Heute ist der 9.06.2026 und die Welt der Finanztechnologie steht vor einem gewaltigen Umbruch. Edwin Mata, CEO von Brickken, hat in einem Interview mit CoinDesk gewagt, eine kühne Prognose abzugeben: Wall Street könnte bis 2030 ausschließlich auf Blockchain-Technologie basieren. Mata, der Gründer einer in Spanien ansässigen Tokenisierungsplattform, sieht die Integration von Blockchain in die Finanzwelt nicht nur als eine technische Revolution, sondern auch als einen Wandel in der Denkweise der Banken und Finanzinstitute. Begriffe wie „Web3“ scheinen dabei in den Hintergrund zu rücken, während Banken die Blockchain für Abwicklungen und Zahlungen nutzen. Das ist schon spannend, oder? Die Zukunft wird weniger von Diskussionen über Blockchain geprägt sein, sondern vielmehr von der praktischen Anwendung in der FinTech-Welt.

Ein weiterer interessanter Punkt, den Mata anspricht, ist die Automatisierung durch Software. Er glaubt, dass die nächste Stufe der Tokenisierung von Software und nicht mehr von menschlichem Eingreifen angetrieben wird. Brickken integriert bereits KI-Agenten, um die Asset-Onboarding-Prozesse und die Beschaffung von Liquidität für seine 200 Kunden zu automatisieren. Das klingt fast wie Science-Fiction! Simple Chat-Prompts könnten bald die traditionellen Software-Dashboards ersetzen. Was für eine interessante Vorstellung!

Regulatorische Hürden und Marktentwicklungen

Doch nicht alles ist rosig. Mata kritisiert die EU-Verordnung über Märkte für Krypto-Assets (MiCA), da diese seiner Meinung nach Startups benachteiligt und die größeren Banken begünstigt. Die Beantragung einer Lizenz kann bis zu neun Monate in Anspruch nehmen – eine frustrierende Wartezeit, die für viele Startups problematisch sein kann. Interessanterweise wird das MiCA-Framework nach zwei Jahren neu bewertet, basierend auf dem Feedback der Öffentlichkeit und Institutionen. Die Entwicklungen in den USA sind ebenfalls bemerkenswert: Große Banken arbeiten an einem gemeinsamen Netzwerk für tokenisierte Einlagen, was einen spürbaren Wandel von Stablecoins hin zu tokenisierten Einlagen signalisiert.

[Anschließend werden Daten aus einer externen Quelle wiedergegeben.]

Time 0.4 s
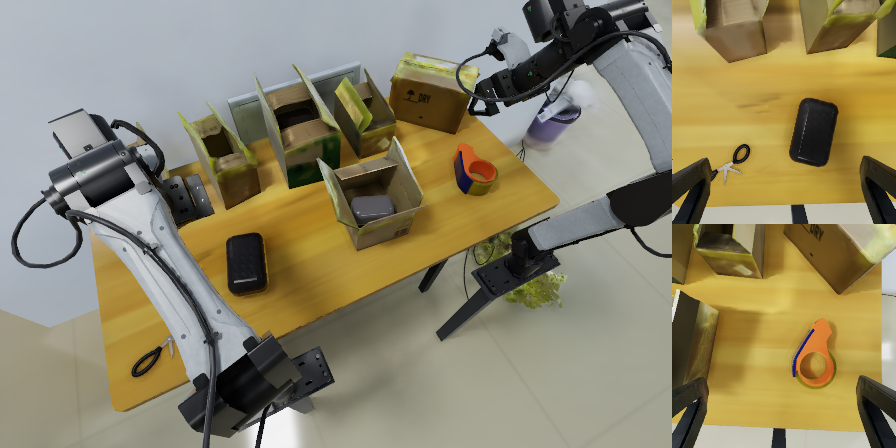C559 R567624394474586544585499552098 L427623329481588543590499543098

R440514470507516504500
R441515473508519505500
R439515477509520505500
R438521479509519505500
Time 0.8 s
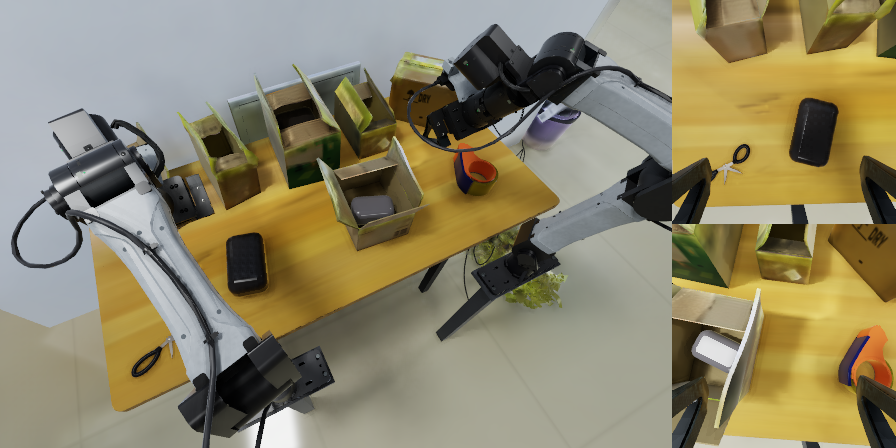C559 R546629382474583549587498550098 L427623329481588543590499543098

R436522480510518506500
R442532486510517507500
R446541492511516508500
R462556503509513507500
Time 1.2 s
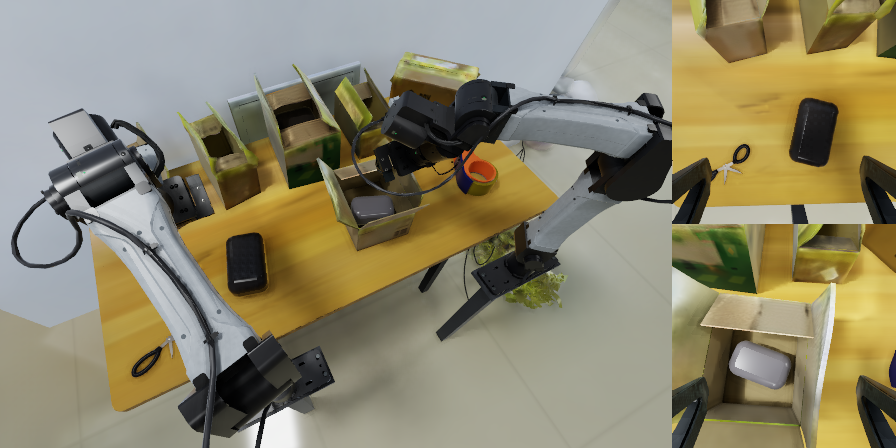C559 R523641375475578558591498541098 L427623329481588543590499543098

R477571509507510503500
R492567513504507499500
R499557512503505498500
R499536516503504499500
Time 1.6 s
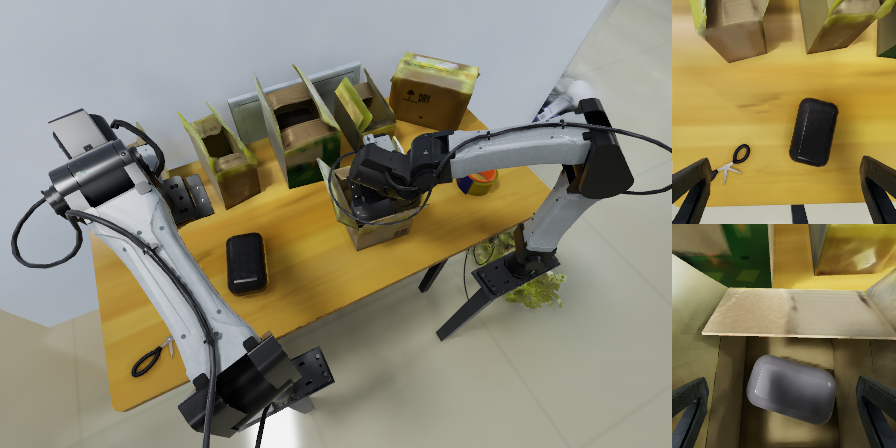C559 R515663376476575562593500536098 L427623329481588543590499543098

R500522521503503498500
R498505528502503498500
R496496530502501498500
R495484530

Ein Bereich, in dem die Tokenisierung besonders aufblüht, ist die Immobilienwirtschaft. Hier revolutioniert sie, wie Immobilien gekauft, verkauft und investiert werden. Digitale Tokens, die durch Smart Contracts repräsentiert werden, ermöglichen den Wegfall von Zwischenhändlern und beschleunigen Transaktionen. So wird das Investieren in Immobilien zugänglicher und erschwinglicher. Das klingt fast zu gut, um wahr zu sein – aber die Vorteile sind unbestreitbar.

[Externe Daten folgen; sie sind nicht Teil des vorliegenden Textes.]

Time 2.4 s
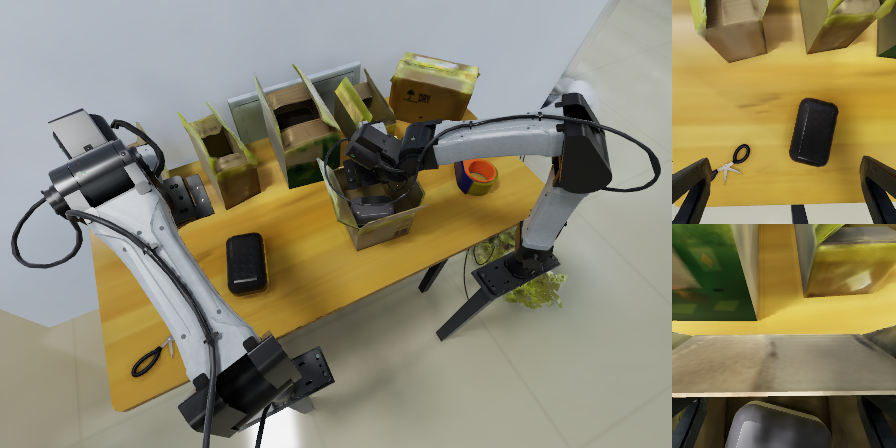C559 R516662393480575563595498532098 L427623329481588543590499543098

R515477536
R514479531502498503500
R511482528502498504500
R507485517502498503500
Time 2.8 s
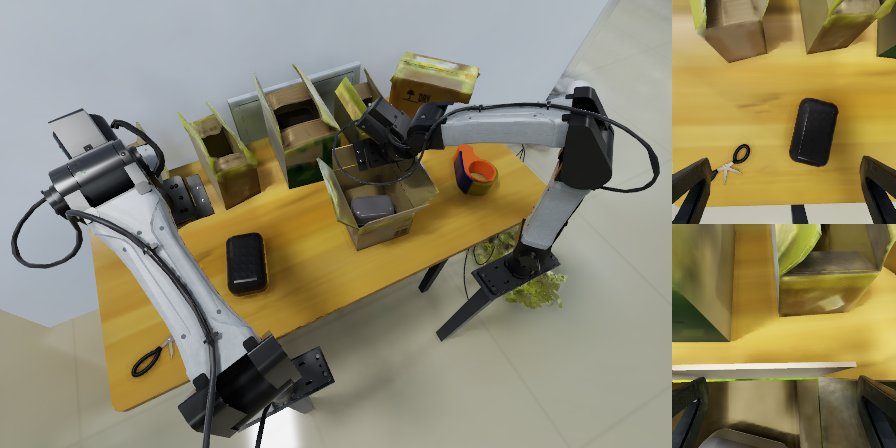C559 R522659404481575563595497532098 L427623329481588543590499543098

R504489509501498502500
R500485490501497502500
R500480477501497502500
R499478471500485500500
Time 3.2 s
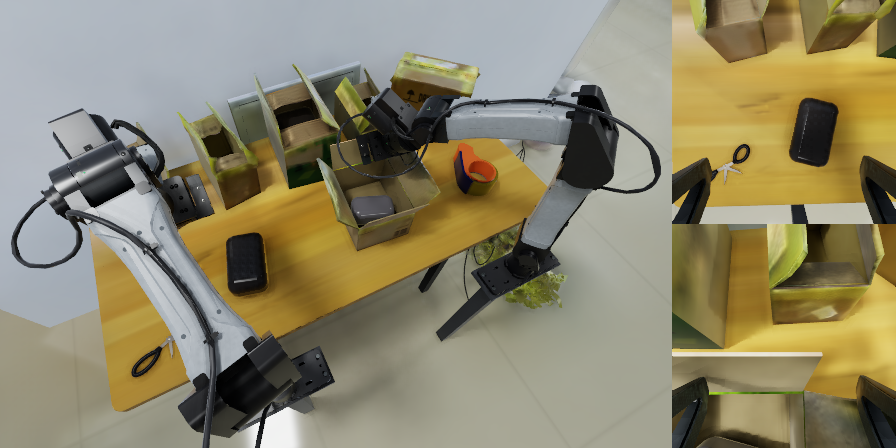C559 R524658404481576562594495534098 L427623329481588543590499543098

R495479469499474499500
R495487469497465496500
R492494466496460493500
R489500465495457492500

Ein Blick auf die Zukunft der Tokenisierung

Die MiCA-Verordnung, die im Dezember 2024 in Kraft tritt, soll die Transparenz erhöhen und den Anlegerschutz stärken. Sie zielt darauf ab, einheitliche Standards für Krypto-Asset-Anbieter in ganz Europa zu schaffen. Eine Studie von Mottaghi, Steininger & Yanagawa aus dem Jahr 2024 hebt hervor, dass Smart Contracts und regulatorische Rahmenbedingungen die treibenden Kräfte hinter dieser Entwicklung sind.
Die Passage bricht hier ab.